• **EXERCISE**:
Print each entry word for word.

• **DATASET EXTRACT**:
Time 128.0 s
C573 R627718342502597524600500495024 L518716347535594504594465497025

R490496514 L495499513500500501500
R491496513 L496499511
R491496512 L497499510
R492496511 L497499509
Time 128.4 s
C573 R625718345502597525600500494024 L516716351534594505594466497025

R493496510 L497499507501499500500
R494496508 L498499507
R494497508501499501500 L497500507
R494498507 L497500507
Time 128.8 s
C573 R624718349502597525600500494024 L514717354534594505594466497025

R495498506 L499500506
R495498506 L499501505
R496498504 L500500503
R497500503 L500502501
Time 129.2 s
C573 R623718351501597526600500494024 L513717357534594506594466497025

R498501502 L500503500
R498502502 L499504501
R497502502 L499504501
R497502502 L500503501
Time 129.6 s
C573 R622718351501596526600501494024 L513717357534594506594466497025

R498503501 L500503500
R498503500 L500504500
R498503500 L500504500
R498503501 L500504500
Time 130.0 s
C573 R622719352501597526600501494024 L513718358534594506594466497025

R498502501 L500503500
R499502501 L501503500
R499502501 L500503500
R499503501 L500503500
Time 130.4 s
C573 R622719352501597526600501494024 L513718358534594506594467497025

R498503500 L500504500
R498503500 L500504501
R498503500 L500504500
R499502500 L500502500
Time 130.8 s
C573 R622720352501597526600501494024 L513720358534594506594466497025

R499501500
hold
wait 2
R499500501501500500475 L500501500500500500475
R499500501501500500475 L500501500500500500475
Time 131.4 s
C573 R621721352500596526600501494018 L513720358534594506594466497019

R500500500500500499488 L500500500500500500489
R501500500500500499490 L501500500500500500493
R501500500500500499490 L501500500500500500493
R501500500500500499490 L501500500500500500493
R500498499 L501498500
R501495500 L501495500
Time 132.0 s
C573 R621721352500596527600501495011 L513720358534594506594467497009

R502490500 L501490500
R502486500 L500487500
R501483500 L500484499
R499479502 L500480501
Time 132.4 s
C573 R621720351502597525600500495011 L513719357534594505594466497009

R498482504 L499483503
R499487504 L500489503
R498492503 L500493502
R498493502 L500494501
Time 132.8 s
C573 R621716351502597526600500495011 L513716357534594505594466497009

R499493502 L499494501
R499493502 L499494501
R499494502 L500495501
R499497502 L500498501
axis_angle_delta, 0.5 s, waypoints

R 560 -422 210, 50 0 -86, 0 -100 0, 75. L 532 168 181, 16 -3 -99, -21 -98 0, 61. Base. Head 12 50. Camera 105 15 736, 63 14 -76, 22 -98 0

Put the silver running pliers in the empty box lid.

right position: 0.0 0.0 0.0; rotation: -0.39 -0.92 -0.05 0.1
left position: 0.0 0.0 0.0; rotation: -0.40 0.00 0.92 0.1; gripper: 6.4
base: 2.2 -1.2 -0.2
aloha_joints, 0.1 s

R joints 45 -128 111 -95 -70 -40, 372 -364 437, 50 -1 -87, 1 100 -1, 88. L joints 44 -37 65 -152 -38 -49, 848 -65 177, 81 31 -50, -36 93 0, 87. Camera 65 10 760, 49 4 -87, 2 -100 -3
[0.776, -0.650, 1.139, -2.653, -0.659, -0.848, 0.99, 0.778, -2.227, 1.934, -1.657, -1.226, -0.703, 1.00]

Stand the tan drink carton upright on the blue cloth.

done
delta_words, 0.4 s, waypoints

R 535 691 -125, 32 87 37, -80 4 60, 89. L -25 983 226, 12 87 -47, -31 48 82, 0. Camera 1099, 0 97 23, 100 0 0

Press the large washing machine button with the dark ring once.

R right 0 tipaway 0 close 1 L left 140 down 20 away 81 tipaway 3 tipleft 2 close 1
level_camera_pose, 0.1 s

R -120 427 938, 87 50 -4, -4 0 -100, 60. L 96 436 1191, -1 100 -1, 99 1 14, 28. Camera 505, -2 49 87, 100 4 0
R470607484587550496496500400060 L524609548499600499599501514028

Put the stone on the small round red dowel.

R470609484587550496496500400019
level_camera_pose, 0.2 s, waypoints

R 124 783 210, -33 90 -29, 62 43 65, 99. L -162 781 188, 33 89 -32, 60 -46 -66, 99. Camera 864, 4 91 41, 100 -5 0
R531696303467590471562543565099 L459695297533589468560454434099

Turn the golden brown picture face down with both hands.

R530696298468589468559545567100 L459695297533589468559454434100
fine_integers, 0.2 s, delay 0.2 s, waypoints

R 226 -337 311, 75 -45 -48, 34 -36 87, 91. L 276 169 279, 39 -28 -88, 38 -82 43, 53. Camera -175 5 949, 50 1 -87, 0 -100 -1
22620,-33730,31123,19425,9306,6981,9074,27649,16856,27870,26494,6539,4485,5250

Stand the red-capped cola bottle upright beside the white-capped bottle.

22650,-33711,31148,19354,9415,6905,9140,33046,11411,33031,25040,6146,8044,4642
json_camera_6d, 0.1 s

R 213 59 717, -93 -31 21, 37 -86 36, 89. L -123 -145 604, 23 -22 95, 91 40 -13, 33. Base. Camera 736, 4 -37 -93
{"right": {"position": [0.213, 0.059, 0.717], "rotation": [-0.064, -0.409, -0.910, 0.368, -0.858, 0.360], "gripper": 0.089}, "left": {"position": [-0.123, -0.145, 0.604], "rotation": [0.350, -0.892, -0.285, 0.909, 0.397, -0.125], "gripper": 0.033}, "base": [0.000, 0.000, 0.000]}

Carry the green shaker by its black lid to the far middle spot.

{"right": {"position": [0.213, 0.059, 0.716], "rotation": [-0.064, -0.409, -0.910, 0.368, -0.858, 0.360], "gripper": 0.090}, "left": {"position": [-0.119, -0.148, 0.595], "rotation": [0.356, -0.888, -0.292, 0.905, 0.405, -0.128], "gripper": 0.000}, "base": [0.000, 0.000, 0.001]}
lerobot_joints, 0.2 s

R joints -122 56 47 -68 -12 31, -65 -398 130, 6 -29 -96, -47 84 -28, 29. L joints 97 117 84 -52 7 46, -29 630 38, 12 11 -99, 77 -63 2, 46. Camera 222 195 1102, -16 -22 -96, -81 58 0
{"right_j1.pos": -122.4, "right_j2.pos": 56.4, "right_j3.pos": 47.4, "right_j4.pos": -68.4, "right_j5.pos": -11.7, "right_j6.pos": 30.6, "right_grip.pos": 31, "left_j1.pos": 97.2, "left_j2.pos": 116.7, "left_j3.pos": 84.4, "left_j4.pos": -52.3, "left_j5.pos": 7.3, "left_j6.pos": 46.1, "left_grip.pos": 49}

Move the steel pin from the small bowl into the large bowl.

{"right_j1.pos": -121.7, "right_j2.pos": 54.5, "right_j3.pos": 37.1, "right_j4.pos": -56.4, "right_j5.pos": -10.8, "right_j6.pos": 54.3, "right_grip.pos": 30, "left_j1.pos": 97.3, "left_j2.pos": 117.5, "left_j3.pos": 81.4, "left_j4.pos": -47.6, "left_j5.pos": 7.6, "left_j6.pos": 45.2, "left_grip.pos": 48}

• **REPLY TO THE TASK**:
Time 128.0 s
C573 R627718342502597524600500495024 L518716347535594504594465497025

R490496514 L495499513500500501500
R491496513 L496499511
R491496512 L497499510
R492496511 L497499509
Time 128.4 s
C573 R625718345502597525600500494024 L516716351534594505594466497025

R493496510 L497499507501499500500
R494496508 L498499507
R494497508501499501500 L497500507
R494498507 L497500507
Time 128.8 s
C573 R624718349502597525600500494024 L514717354534594505594466497025

R495498506 L499500506
R495498506 L499501505
R496498504 L500500503
R497500503 L500502501
Time 129.2 s
C573 R623718351501597526600500494024 L513717357534594506594466497025

R498501502 L500503500
R498502502 L499504501
R497502502 L499504501
R497502502 L500503501
Time 129.6 s
C573 R622718351501596526600501494024 L513717357534594506594466497025

R498503501 L500503500
R498503500 L500504500
R498503500 L500504500
R498503501 L500504500
Time 130.0 s
C573 R622719352501597526600501494024 L513718358534594506594466497025

R498502501 L500503500
R499502501 L501503500
R499502501 L500503500
R499503501 L500503500
Time 130.4 s
C573 R622719352501597526600501494024 L513718358534594506594467497025

R498503500 L500504500
R498503500 L500504501
R498503500 L500504500
R499502500 L500502500
Time 130.8 s
C573 R622720352501597526600501494024 L513720358534594506594466497025

R499501500
hold
wait 2
R499500501501500500475 L500501500500500500475
R499500501501500500475 L500501500500500500475
Time 131.4 s
C573 R621721352500596526600501494018 L513720358534594506594466497019

R500500500500500499488 L500500500500500500489
R501500500500500499490 L501500500500500500493
R501500500500500499490 L501500500500500500493
R501500500500500499490 L501500500500500500493
R500498499 L501498500
R501495500 L501495500
Time 132.0 s
C573 R621721352500596527600501495011 L513720358534594506594467497009

R502490500 L501490500
R502486500 L500487500
R501483500 L500484499
R499479502 L500480501
Time 132.4 s
C573 R621720351502597525600500495011 L513719357534594505594466497009

R498482504 L499483503
R499487504 L500489503
R498492503 L500493502
R498493502 L500494501
Time 132.8 s
C573 R621716351502597526600500495011 L513716357534594505594466497009

R499493502 L499494501
R499493502 L499494501
R499494502 L500495501
R499497502 L500498501
axis_angle_delta, 0.5 s, waypoints

R 560 -422 210, 50 0 -86, 0 -100 0, 75. L 532 168 181, 16 -3 -99, -21 -98 0, 61. Base. Head 12 50. Camera 105 15 736, 63 14 -76, 22 -98 0

Put the silver running pliers in the empty box lid.

right position: 0.0 0.0 0.0; rotation: -0.39 -0.92 -0.05 0.1
left position: 0.0 0.0 0.0; rotation: -0.40 0.00 0.92 0.1; gripper: 6.4
base: 2.2 -1.2 -0.2
aloha_joints, 0.1 s

R joints 45 -128 111 -95 -70 -40, 372 -364 437, 50 -1 -87, 1 100 -1, 88. L joints 44 -37 65 -152 -38 -49, 848 -65 177, 81 31 -50, -36 93 0, 87. Camera 65 10 760, 49 4 -87, 2 -100 -3
[0.776, -0.650, 1.139, -2.653, -0.659, -0.848, 0.99, 0.778, -2.227, 1.934, -1.657, -1.226, -0.703, 1.00]

Stand the tan drink carton upright on the blue cloth.

done
delta_words, 0.4 s, waypoints

R 535 691 -125, 32 87 37, -80 4 60, 89. L -25 983 226, 12 87 -47, -31 48 82, 0. Camera 1099, 0 97 23, 100 0 0

Press the large washing machine button with the dark ring once.

R right 0 tipaway 0 close 1 L left 140 down 20 away 81 tipaway 3 tipleft 2 close 1
level_camera_pose, 0.1 s

R -120 427 938, 87 50 -4, -4 0 -100, 60. L 96 436 1191, -1 100 -1, 99 1 14, 28. Camera 505, -2 49 87, 100 4 0
R470607484587550496496500400060 L524609548499600499599501514028

Put the stone on the small round red dowel.

R470609484587550496496500400019
level_camera_pose, 0.2 s, waypoints

R 124 783 210, -33 90 -29, 62 43 65, 99. L -162 781 188, 33 89 -32, 60 -46 -66, 99. Camera 864, 4 91 41, 100 -5 0
R531696303467590471562543565099 L459695297533589468560454434099

Turn the golden brown picture face down with both hands.

R530696298468589468559545567100 L459695297533589468559454434100
fine_integers, 0.2 s, delay 0.2 s, waypoints

R 226 -337 311, 75 -45 -48, 34 -36 87, 91. L 276 169 279, 39 -28 -88, 38 -82 43, 53. Camera -175 5 949, 50 1 -87, 0 -100 -1
22620,-33730,31123,19425,9306,6981,9074,27649,16856,27870,26494,6539,4485,5250

Stand the red-capped cola bottle upright beside the white-capped bottle.

22650,-33711,31148,19354,9415,6905,9140,33046,11411,33031,25040,6146,8044,4642
json_camera_6d, 0.1 s

R 213 59 717, -93 -31 21, 37 -86 36, 89. L -123 -145 604, 23 -22 95, 91 40 -13, 33. Base. Camera 736, 4 -37 -93
{"right": {"position": [0.213, 0.059, 0.717], "rotation": [-0.064, -0.409, -0.910, 0.368, -0.858, 0.360], "gripper": 0.089}, "left": {"position": [-0.123, -0.145, 0.604], "rotation": [0.350, -0.892, -0.285, 0.909, 0.397, -0.125], "gripper": 0.033}, "base": [0.000, 0.000, 0.000]}

Carry the green shaker by its black lid to the far middle spot.

{"right": {"position": [0.213, 0.059, 0.716], "rotation": [-0.064, -0.409, -0.910, 0.368, -0.858, 0.360], "gripper": 0.090}, "left": {"position": [-0.119, -0.148, 0.595], "rotation": [0.356, -0.888, -0.292, 0.905, 0.405, -0.128], "gripper": 0.000}, "base": [0.000, 0.000, 0.001]}
lerobot_joints, 0.2 s

R joints -122 56 47 -68 -12 31, -65 -398 130, 6 -29 -96, -47 84 -28, 29. L joints 97 117 84 -52 7 46, -29 630 38, 12 11 -99, 77 -63 2, 46. Camera 222 195 1102, -16 -22 -96, -81 58 0
{"right_j1.pos": -122.4, "right_j2.pos": 56.4, "right_j3.pos": 47.4, "right_j4.pos": -68.4, "right_j5.pos": -11.7, "right_j6.pos": 30.6, "right_grip.pos": 31, "left_j1.pos": 97.2, "left_j2.pos": 116.7, "left_j3.pos": 84.4, "left_j4.pos": -52.3, "left_j5.pos": 7.3, "left_j6.pos": 46.1, "left_grip.pos": 49}

Move the steel pin from the small bowl into the large bowl.

{"right_j1.pos": -121.7, "right_j2.pos": 54.5, "right_j3.pos": 37.1, "right_j4.pos": -56.4, "right_j5.pos": -10.8, "right_j6.pos": 54.3, "right_grip.pos": 30, "left_j1.pos": 97.3, "left_j2.pos": 117.5, "left_j3.pos": 81.4, "left_j4.pos": -47.6, "left_j5.pos": 7.6, "left_j6.pos": 45.2, "left_grip.pos": 48}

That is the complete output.